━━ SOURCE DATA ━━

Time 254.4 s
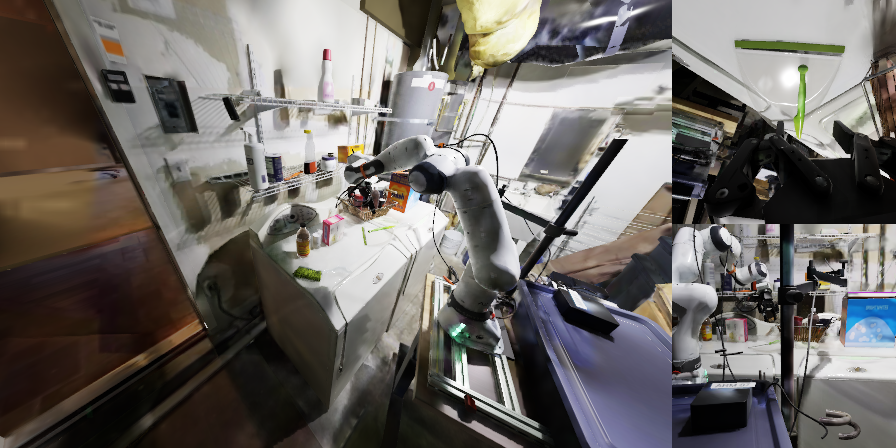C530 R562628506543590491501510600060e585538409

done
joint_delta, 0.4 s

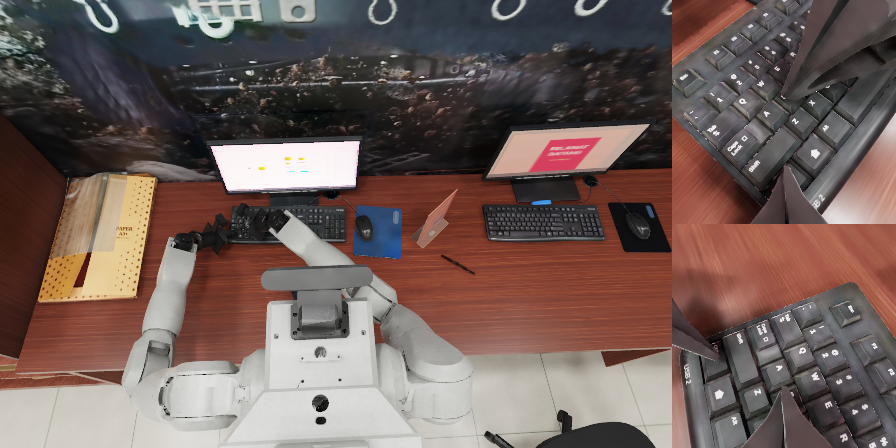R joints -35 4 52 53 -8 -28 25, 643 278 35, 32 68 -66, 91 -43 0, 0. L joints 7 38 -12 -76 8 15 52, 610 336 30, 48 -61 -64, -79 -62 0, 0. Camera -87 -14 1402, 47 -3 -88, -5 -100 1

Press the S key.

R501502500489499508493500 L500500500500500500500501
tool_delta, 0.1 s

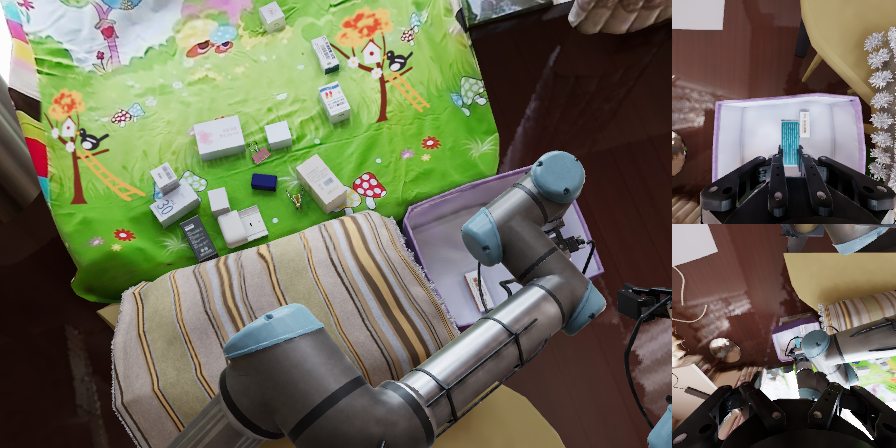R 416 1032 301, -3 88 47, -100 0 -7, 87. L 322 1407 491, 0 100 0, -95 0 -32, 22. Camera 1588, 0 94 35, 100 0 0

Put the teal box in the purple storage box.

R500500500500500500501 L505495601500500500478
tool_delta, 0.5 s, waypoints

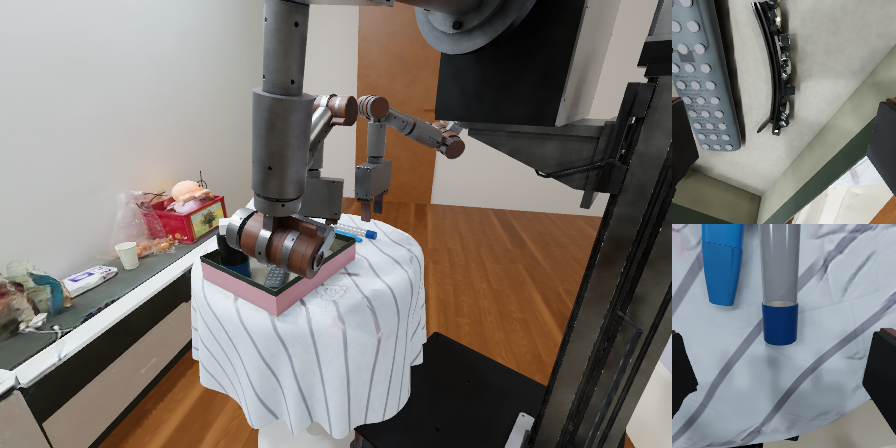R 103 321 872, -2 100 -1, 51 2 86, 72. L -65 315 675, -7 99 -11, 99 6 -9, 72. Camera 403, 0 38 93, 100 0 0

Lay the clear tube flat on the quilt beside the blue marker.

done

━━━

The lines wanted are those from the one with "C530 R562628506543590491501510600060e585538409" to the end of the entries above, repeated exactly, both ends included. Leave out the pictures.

C530 R562628506543590491501510600060e585538409

done
joint_delta, 0.4 s

R joints -35 4 52 53 -8 -28 25, 643 278 35, 32 68 -66, 91 -43 0, 0. L joints 7 38 -12 -76 8 15 52, 610 336 30, 48 -61 -64, -79 -62 0, 0. Camera -87 -14 1402, 47 -3 -88, -5 -100 1

Press the S key.

R501502500489499508493500 L500500500500500500500501
tool_delta, 0.1 s

R 416 1032 301, -3 88 47, -100 0 -7, 87. L 322 1407 491, 0 100 0, -95 0 -32, 22. Camera 1588, 0 94 35, 100 0 0

Put the teal box in the purple storage box.

R500500500500500500501 L505495601500500500478
tool_delta, 0.5 s, waypoints

R 103 321 872, -2 100 -1, 51 2 86, 72. L -65 315 675, -7 99 -11, 99 6 -9, 72. Camera 403, 0 38 93, 100 0 0

Lay the clear tube flat on the quilt beside the blue marker.

done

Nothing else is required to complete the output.